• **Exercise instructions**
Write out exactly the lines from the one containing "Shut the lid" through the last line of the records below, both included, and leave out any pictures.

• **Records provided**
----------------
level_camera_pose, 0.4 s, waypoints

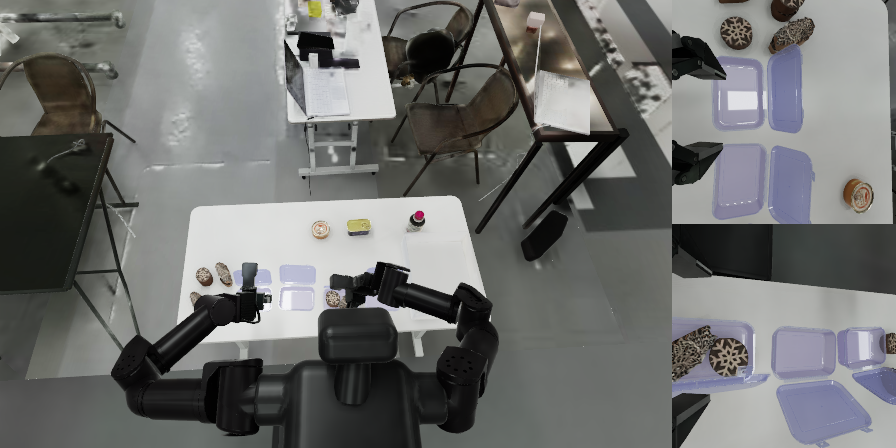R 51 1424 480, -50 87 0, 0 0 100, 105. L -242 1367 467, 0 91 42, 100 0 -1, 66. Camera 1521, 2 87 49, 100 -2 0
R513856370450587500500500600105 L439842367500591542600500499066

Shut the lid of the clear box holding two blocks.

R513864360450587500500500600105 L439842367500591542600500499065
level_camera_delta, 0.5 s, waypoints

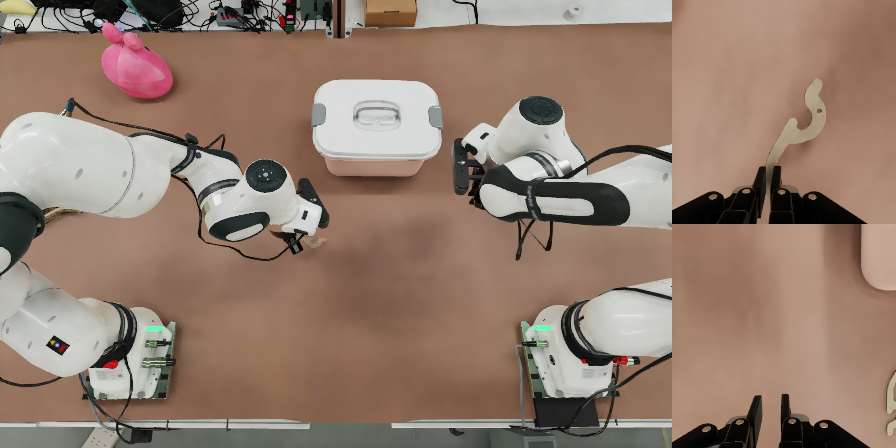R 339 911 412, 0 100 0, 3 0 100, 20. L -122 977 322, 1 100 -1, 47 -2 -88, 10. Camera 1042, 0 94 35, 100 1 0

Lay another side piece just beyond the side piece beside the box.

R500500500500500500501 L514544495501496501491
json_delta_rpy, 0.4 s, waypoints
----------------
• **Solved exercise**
Shut the lid of the clear box holding two blocks.

R513864360450587500500500600105 L439842367500591542600500499065
level_camera_delta, 0.5 s, waypoints

R 339 911 412, 0 100 0, 3 0 100, 20. L -122 977 322, 1 100 -1, 47 -2 -88, 10. Camera 1042, 0 94 35, 100 1 0

Lay another side piece just beyond the side piece beside the box.

R500500500500500500501 L514544495501496501491
json_delta_rpy, 0.4 s, waypoints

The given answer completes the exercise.